黑衣人倒是察覺到不對,隻是認真闡述著事情的經過。
“您讓我們去尋找她的蹤跡,便一路趕去那屋子,誰隻推開人去樓空,隻有一個壞掉的凳子躺在院中。”
“怎麽看怎麽都覺得不對勁,便去四處尋找,在路上發現不少人,但都神色匆匆,屬下便沒有立即動手。”
誰知道就是這麽一個鬆懈,就讓人被捅了一刀。
剛才他已經趁著寧楹傷藥的時候偷偷看過,倒不是特別嚴重,隻是普通的皮外傷。
但那時對於他們這些人來說,放在普通人眼裏,也是屬於傷筋動骨的那種。
墨羨風聽到這話,眉頭微皺,並不認為這那樣就沒有事情,相反還將人一把拎起。
黑衣人還以為是寧楹已經清醒,還想要給人來上一下。
幸好墨羨風反應更為迅速,反手將人放到旁邊桌椅之上。
“主子為何要對這麽個農戶之女這般溫和?”
“在你眼中這就是溫和?”
對上那錯愕的眼神,墨羨風隻是更為淡漠地收回視線,擺手示意對方趕緊說下去。
黑衣人略顯呆愣,但也不準備反駁其他,認認真真闡述著先前的事情。
“那群人因為屬下突如其來的出現,被打了個措手不及,再加上武藝不精,很快就落敗。”
“那為何沒有抓住活口?”
“問題就在此處,他們似乎是知道完不成,竟然紛紛選擇自盡,還將所有能夠查出身份的東西毀掉。”

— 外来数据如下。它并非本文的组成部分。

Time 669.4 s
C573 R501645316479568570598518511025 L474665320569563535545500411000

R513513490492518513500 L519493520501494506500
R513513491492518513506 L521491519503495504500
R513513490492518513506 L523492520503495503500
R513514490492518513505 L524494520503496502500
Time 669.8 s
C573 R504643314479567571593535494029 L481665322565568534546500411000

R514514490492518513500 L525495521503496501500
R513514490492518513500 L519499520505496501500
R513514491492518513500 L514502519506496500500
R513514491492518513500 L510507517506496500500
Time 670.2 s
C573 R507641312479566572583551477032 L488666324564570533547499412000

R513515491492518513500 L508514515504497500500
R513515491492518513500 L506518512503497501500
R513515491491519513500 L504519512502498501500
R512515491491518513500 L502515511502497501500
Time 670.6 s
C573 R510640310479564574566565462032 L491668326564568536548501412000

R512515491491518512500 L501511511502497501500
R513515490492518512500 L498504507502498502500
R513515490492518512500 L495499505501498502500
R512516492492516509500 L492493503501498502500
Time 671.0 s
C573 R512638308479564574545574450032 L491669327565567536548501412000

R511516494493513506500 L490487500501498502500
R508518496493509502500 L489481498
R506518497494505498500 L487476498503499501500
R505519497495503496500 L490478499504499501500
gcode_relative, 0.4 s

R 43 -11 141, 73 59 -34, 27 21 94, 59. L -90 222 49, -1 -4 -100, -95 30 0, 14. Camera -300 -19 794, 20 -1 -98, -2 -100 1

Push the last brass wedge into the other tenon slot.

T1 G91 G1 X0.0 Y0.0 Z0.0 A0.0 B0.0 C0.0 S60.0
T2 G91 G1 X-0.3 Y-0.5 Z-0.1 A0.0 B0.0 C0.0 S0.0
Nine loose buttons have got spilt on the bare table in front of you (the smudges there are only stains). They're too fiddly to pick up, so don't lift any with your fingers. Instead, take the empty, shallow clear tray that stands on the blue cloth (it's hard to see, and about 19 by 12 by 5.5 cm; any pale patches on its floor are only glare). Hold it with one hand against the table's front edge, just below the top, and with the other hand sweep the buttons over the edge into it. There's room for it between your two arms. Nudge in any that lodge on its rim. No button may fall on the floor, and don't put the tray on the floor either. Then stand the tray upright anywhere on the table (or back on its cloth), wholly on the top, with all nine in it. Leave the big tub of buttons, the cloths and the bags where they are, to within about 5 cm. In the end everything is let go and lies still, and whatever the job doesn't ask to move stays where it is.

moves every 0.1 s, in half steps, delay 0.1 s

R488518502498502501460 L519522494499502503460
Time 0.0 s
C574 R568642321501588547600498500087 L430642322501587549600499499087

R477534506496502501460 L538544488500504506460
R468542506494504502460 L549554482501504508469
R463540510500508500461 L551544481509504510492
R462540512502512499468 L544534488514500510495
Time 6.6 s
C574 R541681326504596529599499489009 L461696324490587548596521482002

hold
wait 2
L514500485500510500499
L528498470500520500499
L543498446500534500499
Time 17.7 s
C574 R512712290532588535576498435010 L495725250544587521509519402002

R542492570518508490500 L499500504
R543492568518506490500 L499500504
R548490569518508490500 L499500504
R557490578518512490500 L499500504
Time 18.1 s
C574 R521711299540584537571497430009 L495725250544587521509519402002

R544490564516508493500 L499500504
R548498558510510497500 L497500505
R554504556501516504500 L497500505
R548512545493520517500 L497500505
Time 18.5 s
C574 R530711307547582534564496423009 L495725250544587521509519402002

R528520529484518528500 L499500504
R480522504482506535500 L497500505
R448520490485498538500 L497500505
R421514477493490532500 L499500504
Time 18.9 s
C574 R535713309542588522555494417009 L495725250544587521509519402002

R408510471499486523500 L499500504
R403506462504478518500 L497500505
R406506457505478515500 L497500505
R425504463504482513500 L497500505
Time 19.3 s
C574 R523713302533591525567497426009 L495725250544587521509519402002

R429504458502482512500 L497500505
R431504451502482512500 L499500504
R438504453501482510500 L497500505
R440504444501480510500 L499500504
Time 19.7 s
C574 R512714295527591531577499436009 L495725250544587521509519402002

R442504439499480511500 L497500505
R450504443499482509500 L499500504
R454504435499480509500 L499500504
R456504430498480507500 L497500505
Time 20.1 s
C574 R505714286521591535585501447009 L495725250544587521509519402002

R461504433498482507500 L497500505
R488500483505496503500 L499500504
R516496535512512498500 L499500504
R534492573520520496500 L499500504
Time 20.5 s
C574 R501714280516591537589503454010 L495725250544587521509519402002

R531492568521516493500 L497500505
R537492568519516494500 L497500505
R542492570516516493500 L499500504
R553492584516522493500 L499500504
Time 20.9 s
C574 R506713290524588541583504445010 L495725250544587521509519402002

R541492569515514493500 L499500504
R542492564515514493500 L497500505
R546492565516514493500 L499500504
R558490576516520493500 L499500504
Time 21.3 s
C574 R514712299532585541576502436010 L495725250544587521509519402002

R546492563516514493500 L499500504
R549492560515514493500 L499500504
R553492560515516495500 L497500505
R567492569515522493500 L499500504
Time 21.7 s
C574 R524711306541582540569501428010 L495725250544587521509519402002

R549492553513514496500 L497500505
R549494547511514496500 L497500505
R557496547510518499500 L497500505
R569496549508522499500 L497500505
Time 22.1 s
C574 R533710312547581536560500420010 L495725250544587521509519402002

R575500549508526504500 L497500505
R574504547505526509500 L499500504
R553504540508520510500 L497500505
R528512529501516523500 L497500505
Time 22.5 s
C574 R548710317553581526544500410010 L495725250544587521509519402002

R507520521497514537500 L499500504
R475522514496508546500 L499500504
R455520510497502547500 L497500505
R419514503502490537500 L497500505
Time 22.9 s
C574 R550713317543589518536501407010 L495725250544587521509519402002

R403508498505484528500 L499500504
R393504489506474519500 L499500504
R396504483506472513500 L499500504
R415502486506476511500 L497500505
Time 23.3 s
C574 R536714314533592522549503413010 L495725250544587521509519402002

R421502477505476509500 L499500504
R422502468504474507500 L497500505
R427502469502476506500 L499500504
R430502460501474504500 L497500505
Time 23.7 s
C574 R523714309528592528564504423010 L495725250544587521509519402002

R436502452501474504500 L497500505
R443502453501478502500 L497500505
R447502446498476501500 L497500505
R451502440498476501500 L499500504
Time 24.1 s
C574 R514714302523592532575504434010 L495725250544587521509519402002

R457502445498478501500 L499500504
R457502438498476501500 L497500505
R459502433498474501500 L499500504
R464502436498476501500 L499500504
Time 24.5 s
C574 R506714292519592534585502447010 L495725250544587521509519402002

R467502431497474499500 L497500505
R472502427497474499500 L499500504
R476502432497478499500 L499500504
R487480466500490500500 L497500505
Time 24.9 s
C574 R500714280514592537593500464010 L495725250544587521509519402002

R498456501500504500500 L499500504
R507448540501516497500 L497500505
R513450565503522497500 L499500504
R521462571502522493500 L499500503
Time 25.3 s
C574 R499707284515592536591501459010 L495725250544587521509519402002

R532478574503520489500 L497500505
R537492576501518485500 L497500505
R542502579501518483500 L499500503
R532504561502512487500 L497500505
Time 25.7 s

聽到下屬那氣急敗壞的聲音,墨羨風就知道那群人一定是被挫骨揚灰。
“當著她的麵做的?”
黑衣人整個頓了頓,隨後就露出一路理所當然的表情。
隻不過這人忘記自己現在戴著麵罩,墨羨風完全看不見。
可就算是這樣,頭頂還是傳來屬於主子的歎息聲。
“您是覺得我做得太過?但這女子實在太過自以為是,以為自己賺了那麽點小錢就能高枕無憂,根本就不知道您為她做了多少。”